On Linear Separation Capacity of Self-Supervised Representation Learning

TL;DR

This paper investigates how self-supervised learning with data augmentation enhances the linear separability of complex data manifolds, providing theoretical insights into its advantages over unsupervised methods and its effectiveness with limited labeled data.

Contribution

It offers a theoretical framework explaining how data augmentation improves linear separation capacity in self-supervised learning, especially for multi-manifold data structures.

Findings

Data augmentation increases information-theoretic linear separation rates.

Self-supervised learning achieves separation with smaller manifold distances than unsupervised learning.

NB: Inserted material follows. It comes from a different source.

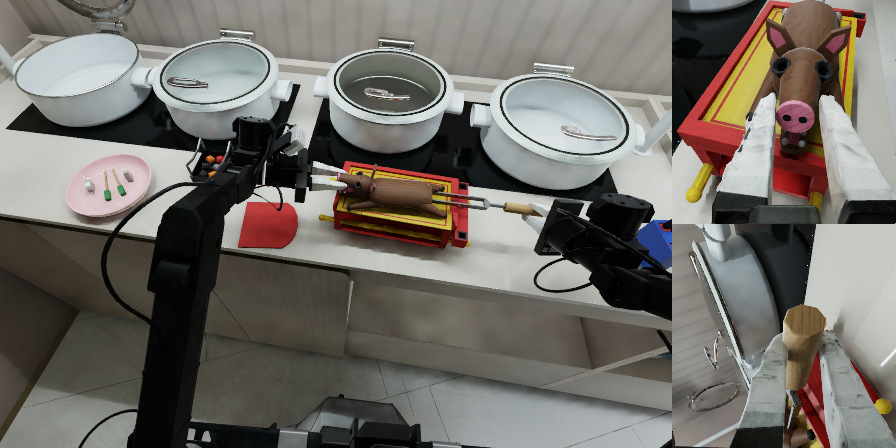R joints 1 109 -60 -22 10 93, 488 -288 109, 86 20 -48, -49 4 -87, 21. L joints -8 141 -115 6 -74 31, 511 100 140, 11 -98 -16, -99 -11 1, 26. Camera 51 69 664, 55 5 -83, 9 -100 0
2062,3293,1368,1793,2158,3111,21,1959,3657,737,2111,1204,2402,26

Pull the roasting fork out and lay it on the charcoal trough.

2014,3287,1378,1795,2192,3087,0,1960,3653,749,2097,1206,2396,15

Linear classifier performance depends more on data representation separability than on labeled data size.

Abstract

Recent advances in self-supervised learning have highlighted the efficacy of data augmentation in learning data representation from unlabeled data. Training a linear model atop these enhanced representations can yield an adept classifier. Despite the remarkable empirical performance, the underlying mechanisms that enable data augmentation to unravel nonlinear data structures into linearly separable representations remain elusive. This paper seeks to bridge this gap by investigating under what conditions learned representations can linearly separate manifolds when data is drawn from a multi-manifold model. Our investigation reveals that data augmentation offers additional information beyond observed data and can thus improve the information-theoretic optimal rate of linear separation capacity. In particular, we show that self-supervised learning can linearly separate manifolds with a smaller distance than unsupervised learning, underscoring the additional benefits of data augmentation. Our theoretical analysis further underscores that the performance of downstream linear classifiers primarily hinges on the linear separability of data representations rather than the size of the labeled data set, reaffirming the viability of constructing efficient classifiers with limited labeled data amid an expansive unlabeled data set.